Location: State of Transition
102,211 posts, read 107,931,771 times
Reputation: 116159
Quote:
Originally Posted by Grlzrl View Post
Tax cuts are not giveaways.

Allowing people to keep the money they earn is not a giveaway.

What IS a giveaway is people who get money back at the end and pay zero taxes. People actually take out money. THOSE are giveaways.

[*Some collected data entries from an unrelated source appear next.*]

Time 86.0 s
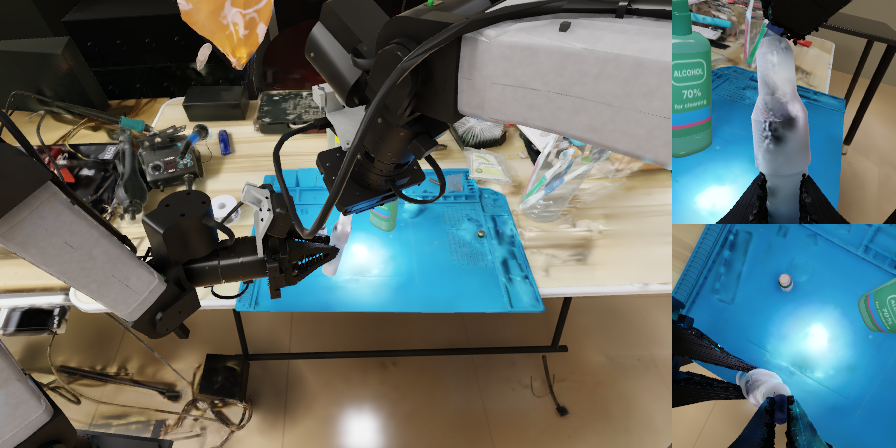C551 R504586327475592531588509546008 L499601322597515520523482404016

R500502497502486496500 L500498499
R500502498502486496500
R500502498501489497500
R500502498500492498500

And the debt is big because of spending not allowing people to keep their own money.
No, the debt is not big because of spending, because spending has been slashed multiple times since Reagan. This was explained in the early part of the thread. Entire agencies have been cut loose from the federal budget, others have seen their budgets cut several times over decades, and in spite of large cuts under the now-disgraced President, the debt soared due to the size of his tax cuts for corporations and for individuals who didn't need the tax cuts.
https://www.propublica.org/article/national-debt-trump
Quote:
Donald Trump Built a National Debt So Big (Even Before the Pandemic) That It’ll Weigh Down the Economy for Years
This, from Wiki, on the 2018 budget proposal:
Quote:
The Trump administration proposed its 2018 budget on February 27, 2017, ahead of his address to Congress, outlining $54 billion in cuts to federal agencies and an increase in defense spending. On March 16, 2017, President Trump sent his budget proposal to Congress, remaining largely unchanged from the initial proposal. The OMB estimated FY2018 would involve outlays of $4.094 trillion and revenues of $3.654 trillion, a $440 billion deficit.
How do you cut $54 billion from the budget and end up with a $440 billion deficit? You cut revenues as well. You cut corporate taxes from 35% to 21%, cut taxes on investment income (again), on the estate tax, and so on. If you keep cutting revenues, you're going to come up short, again and again, in spite of cutting the overall budget. And of course, you increase spending for that all-time favorite sector: the military.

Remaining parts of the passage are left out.